A randomized phase II study of cabozantinib versus weekly paclitaxel in the treatment of persistent or recurrent epithelial ovarian, fallopian tube or primary peritoneal cancer: An NRG Oncology/Gynecologic Oncology Group study.

Author information

1
Dana Farber Cancer Institute, Division of Gynecologic Oncology, Dept. of Medical Oncology, Boston, MA 02215, United States of America. Electronic address: ursula_matulonis@dfci.harvard.edu.
2
NRG Oncology, Clinical Trial Development Division, Biostatistics & Bioinformatics, Roswell Park Comprehensive Cancer Center, Buffalo, NY 14263, United States of America. Electronic address: msill@gogstats.org.
3
Memorial Sloan Kettering Cancer Center, Medical Oncology, New York, NY 10065, United States of America. Electronic address: makkerv@mskcc.org.
4
Washington University School of Medicine, Division of Gynecologic Oncology, Saint Louis, MO 63110, United States of America. Electronic address: mutchd@wudosis.wustl.edu.
5
Cancer Research for the Ozarks, Dept. of Obstetrics and Gynecology, Springfield, MO 65804, United States of America. Electronic address: jay.carlson@mercy.net.
6
Maine Medical Center, Dept. of Gynecologic Oncology, Scarborough, ME 04074, United States of America. Electronic address: darusc@mmc.org.
7
University of Oklahoma Health Sciences Center, Dept. of Obstetrics and Gynecology, Oklahoma City, OK 73104, United States of America. Electronic address: robert-mannel@ouhsc.edu.
8
University of Iowa Hospitals and Clinics, Gyn/Onc Division, Iowa City, IA 52242, United States of America. Electronic address: david-bender@uiowa.edu.
9
Levine Cancer Institute, Division of Gynecologic Oncology, Charlotte, NC 28204, United States of America.

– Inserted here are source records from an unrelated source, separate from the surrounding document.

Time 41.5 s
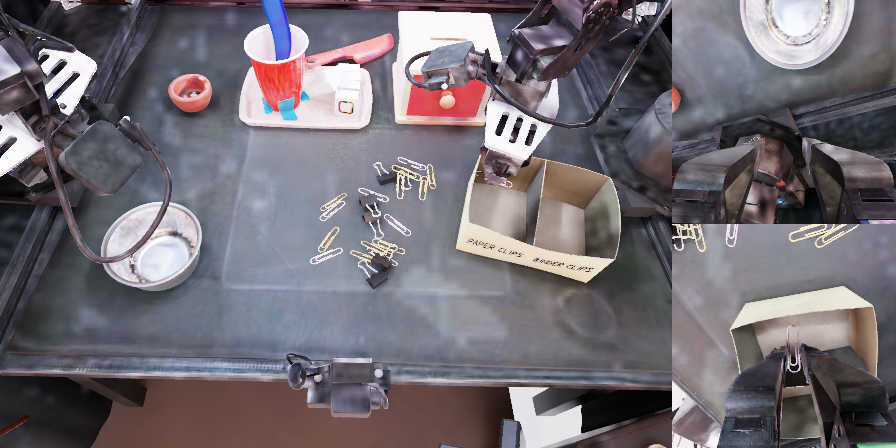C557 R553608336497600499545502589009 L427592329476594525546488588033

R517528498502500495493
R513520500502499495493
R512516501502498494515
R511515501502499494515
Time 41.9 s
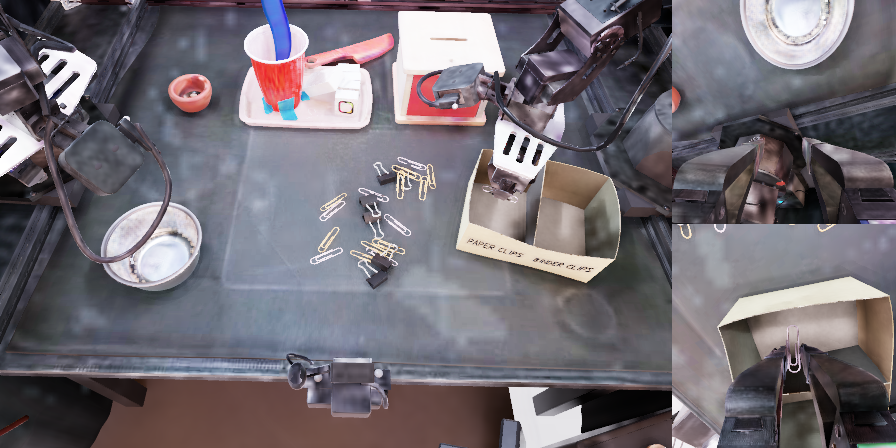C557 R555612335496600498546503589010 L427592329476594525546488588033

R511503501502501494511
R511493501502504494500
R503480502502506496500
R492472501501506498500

Electronic address: erin.crane@carolinashealthcare.org.
10
Memorial Sloan Kettering Cancer Center, Medical Oncology, New York, NY 10065, United States of America. Electronic address: aghajanc@mskcc.org.

Abstract

INTRODUCTION:

Cabozantinib is a receptor tyrosine kinases inhibitor that targets MET (c-MET), VEGF receptor 2 (VEGFR2), RET, AXL, KIT, FLT-3, and TIE-2 and previously showed promising single agent activity in recurrent ovarian cancer.

METHODS:

This was an open label, 1:1 randomized study of cabozantinib 60 mg orally (PO) daily versus weekly paclitaxel 80 mg/m2 given 3 out of 4 weeks (NCT01716715); 111 patients were enrolled. Eligibility included persistent or recurrent epithelial ovarian, fallopian tube, or primary peritoneal carcinoma and at least one but no >3 prior chemotherapy regimens.

RESULTS:

Median PFS was similar for both treatment groups and was 5.3 months for cabozantinib and 5.5 months for weekly paclitaxel (HR 1.11 (90% CI 0.77-1.61, p = 0.64)). Secondary analyses of overall survival (OS) and event free survival (EFS) showed that cabozantinib did not perform as well as weekly paclitaxel. Median OS for cabozantinib was 19.4 months and was not reached for weekly paclitaxel (HR 2.27 (90% CI 1.17-4.41, p = 0.04). EFS was also worse in the cabozantinib arm, 3.5 months, compared to weekly paclitaxel at 5.0 months (HR 1.81 (90% CI 1.24-2.63, p = 0.01). Overall response rate (ORR) was less for cabozantinib compared to weekly paclitaxel (7% versus 24.1%). Gastrointestinal toxicities, specifically nausea, diarrhea, and abdominal pain were worse in the cabozantinib arm.

CONCLUSIONS:

Median PFS was similar for cabozantinib and weekly paclitaxel. However, OS, EFS, and ORR were worse for cabozantinib compared to weekly paclitaxel. Cabozantinib given at this dose and schedule cannot be recommended as a treatment for recurrent ovarian cancer.

KEYWORDS:

Anti-vascular; Cabozantinib; Ovarian cancer; Paclitaxel

PMID:
30587441
PMCID:
PMC6542283
[Available on 2020-03-01]
DOI:
10.1016/j.ygyno.2018.12.008
[Indexed for MEDLINE]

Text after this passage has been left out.